Toda essa história de terror e seus personagens plenos da mais pura vilania, no entanto, serve-nos sempre a título de comparação da absoluta discrepância entre o fã clube e o J.C. (Jesus Cristo). E neste aspecto, “São Dimas” serve-nos tanto como uma referência atual de valores que a cultura Hip-Hop cultiva em consonância com o Nazareno. Como enquanto exercício poético de renascimento da existência do próprio Servo.
Devo acrescentar que meu coração ateu também não simplifica e não entende que qualquer que seja a contra cultura, arte e ou modo de fazer e pensar, seja a Salvação para ninguém. A vida e as suas condições são extremamente mais complexas do que essa redução nos quer fazer crer.
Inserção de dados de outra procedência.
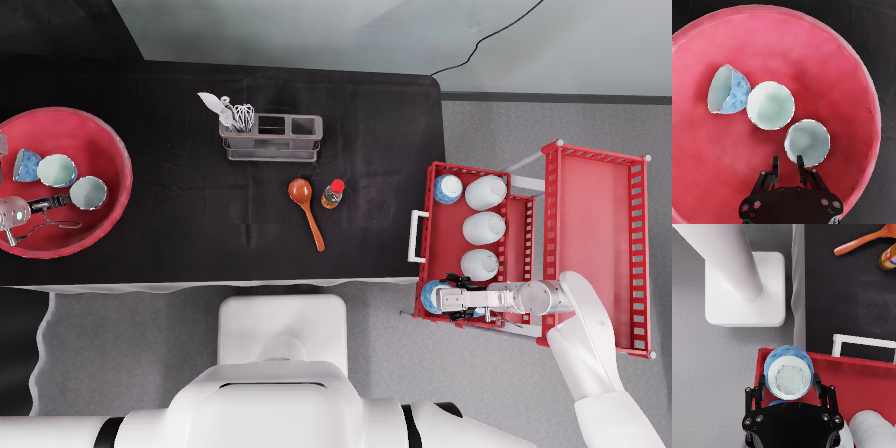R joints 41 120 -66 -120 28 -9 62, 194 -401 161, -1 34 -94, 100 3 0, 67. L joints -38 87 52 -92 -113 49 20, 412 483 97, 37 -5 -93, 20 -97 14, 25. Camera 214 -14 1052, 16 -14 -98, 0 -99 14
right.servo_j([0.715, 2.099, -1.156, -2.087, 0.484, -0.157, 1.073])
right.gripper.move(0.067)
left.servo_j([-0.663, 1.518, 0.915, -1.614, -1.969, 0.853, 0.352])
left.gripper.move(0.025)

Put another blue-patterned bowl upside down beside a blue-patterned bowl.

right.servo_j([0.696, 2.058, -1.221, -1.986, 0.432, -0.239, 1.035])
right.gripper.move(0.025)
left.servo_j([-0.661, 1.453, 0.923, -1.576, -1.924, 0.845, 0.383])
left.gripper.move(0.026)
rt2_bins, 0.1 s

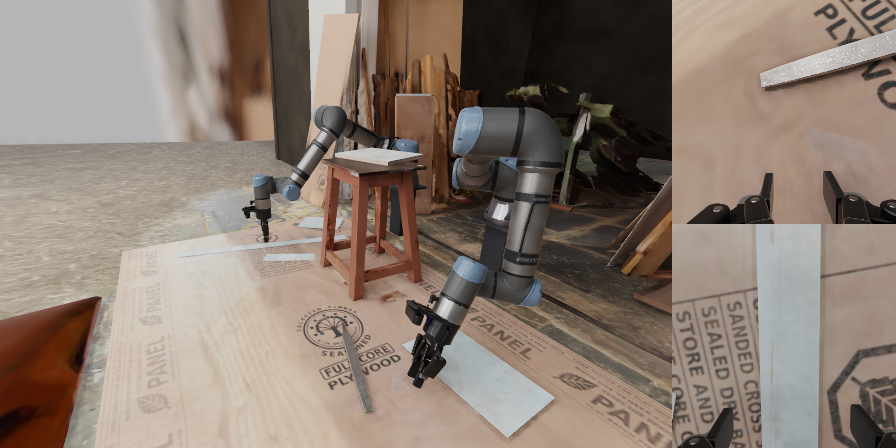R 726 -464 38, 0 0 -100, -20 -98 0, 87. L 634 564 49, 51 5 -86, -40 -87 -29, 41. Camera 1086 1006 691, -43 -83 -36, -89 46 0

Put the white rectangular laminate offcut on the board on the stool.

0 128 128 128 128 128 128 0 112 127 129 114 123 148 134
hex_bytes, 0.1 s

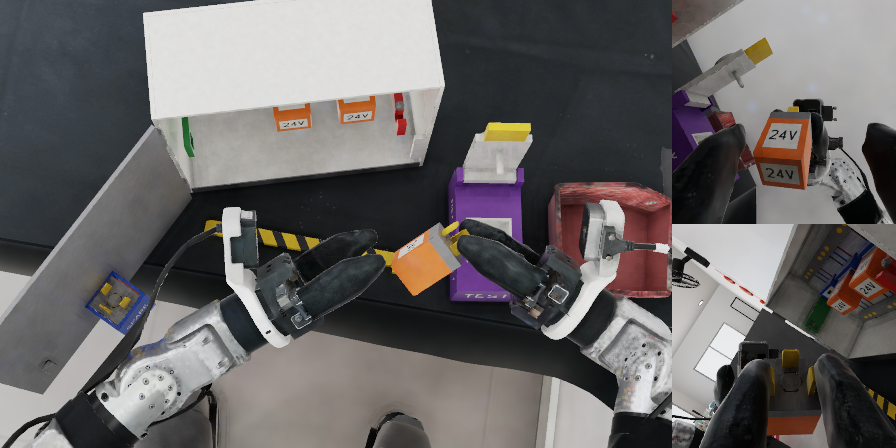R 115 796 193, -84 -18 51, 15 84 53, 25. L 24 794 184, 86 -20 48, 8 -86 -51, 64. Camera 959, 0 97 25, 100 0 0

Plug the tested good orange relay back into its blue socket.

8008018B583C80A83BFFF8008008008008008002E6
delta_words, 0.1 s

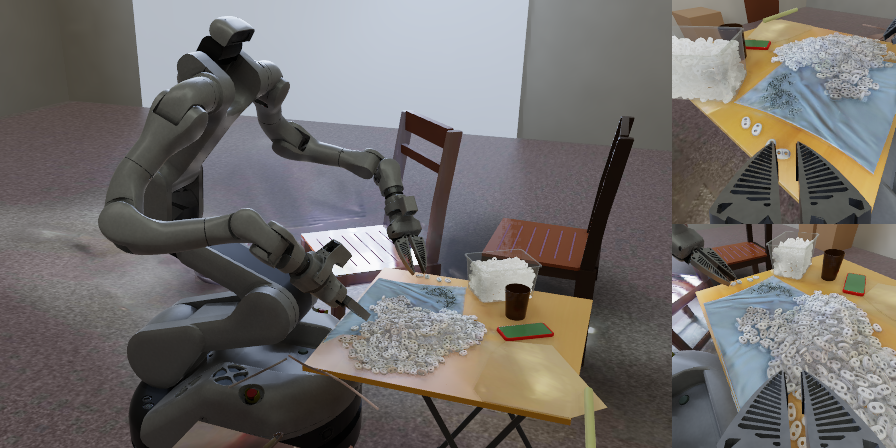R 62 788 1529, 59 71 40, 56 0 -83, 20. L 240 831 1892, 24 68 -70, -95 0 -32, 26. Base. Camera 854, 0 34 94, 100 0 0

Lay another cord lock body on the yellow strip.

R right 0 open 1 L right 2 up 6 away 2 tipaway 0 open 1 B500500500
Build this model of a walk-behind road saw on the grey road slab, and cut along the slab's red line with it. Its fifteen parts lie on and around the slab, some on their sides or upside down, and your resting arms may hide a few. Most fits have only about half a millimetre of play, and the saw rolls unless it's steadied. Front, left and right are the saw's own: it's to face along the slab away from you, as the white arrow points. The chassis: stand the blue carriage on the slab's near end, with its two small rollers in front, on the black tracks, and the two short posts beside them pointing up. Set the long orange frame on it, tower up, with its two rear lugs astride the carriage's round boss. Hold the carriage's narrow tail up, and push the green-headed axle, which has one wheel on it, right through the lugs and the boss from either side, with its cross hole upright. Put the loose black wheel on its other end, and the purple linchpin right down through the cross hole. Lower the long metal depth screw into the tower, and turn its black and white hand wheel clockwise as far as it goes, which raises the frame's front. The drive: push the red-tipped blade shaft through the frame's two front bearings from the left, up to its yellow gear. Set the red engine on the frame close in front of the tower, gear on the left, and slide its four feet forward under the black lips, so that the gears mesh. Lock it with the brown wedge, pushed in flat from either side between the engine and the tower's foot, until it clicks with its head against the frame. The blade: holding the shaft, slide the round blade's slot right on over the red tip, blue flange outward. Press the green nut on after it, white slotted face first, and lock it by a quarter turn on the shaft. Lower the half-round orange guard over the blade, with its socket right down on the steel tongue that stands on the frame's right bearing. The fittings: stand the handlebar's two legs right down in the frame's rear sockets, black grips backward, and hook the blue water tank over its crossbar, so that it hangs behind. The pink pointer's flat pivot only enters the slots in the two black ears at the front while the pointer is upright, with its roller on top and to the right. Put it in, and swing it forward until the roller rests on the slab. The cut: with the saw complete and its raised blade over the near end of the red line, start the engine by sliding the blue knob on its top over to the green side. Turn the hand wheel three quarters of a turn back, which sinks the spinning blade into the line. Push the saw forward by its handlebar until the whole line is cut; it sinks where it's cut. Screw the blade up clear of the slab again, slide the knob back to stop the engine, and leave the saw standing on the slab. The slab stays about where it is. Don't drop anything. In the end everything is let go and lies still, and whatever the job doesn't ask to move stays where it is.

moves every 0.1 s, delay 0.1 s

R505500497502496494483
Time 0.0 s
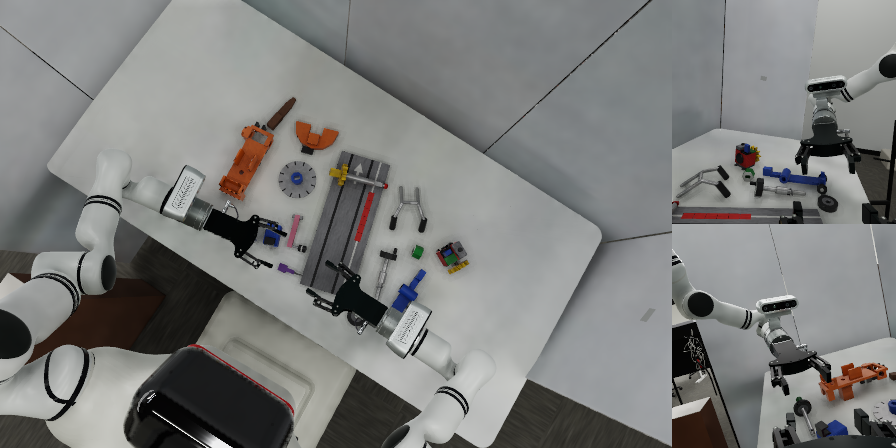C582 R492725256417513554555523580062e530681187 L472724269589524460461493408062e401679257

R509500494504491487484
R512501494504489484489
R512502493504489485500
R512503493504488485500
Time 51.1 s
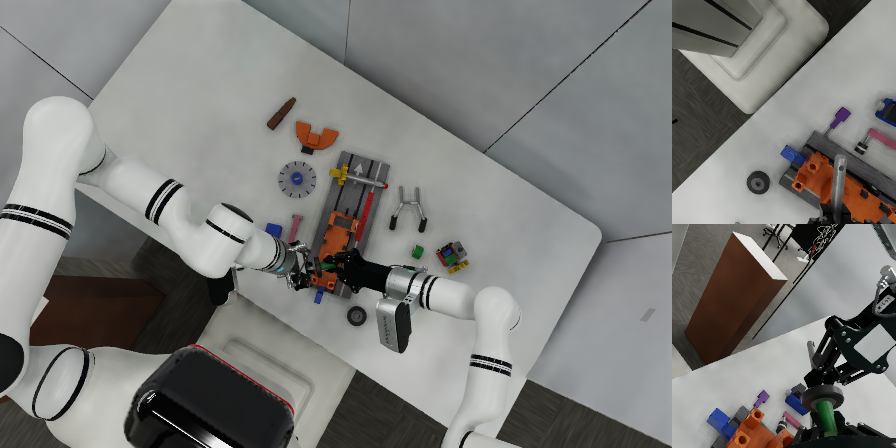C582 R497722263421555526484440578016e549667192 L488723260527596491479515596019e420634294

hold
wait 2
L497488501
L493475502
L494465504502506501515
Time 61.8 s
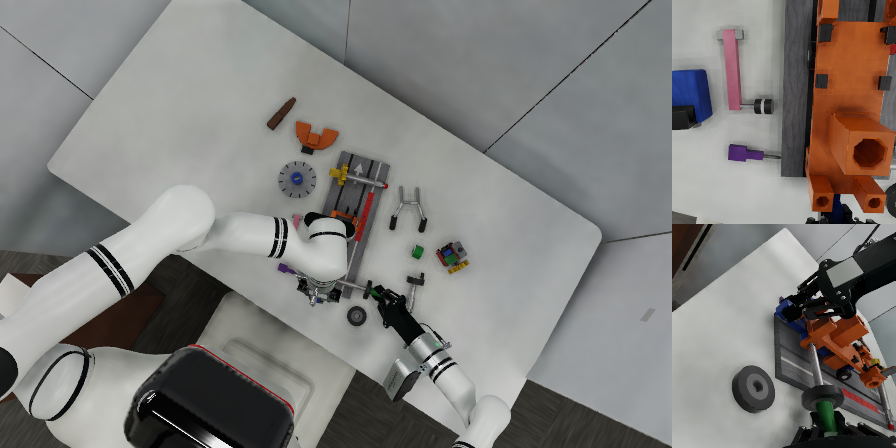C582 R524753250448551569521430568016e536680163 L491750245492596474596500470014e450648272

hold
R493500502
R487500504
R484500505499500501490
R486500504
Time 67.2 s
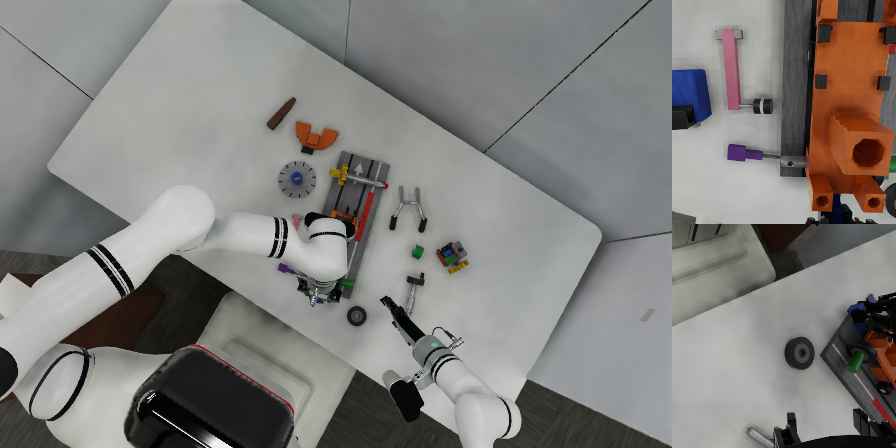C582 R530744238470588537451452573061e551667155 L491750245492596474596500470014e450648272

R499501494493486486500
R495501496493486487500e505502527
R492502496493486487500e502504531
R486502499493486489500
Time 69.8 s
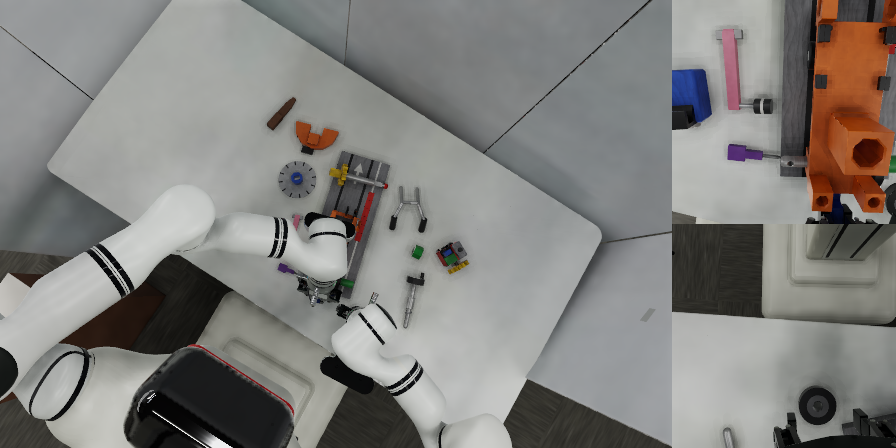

Mas certamente, entendemos que muitas e muitas vezes, apenas uma prática esportiva, uma forma de fazer arte, o sentimento de pertença que esses lugares oferecem, são indicadores fundamentais para mudanças subjetivas e de vida.
O fato é que Servo utiliza não apenas o “São Dimas” como um personagem conceitual para o EP, mas transforma a sua vivência, de alguém que já esteve ligado ao tráfico e que hoje é um dos nomes mais relevantes do rap no Brasil. Transformando sua arte e sua visibilidade para questionar o status quo e lutar por uma vida digna ao seu menino e a sua mãe. Sem ilusões que 90% dos ditos cristãos aplaudem matanças, e desconhecem a boa nova.
É preciso mencionar o que a “nabru” chama-nos a atenção: “veja que ando sozinha mas tenho fieis comigo, não como se fosse uma igreja e sim como uma família sagrada”. Uma visão mais adequada a uma contracultura preta, e frontalmente diferente da visão clerical acima mencionada, onde público e mídias se comprazem em ajoelhar na cartilha dos Santos Eleitos entre a cultura e o hype.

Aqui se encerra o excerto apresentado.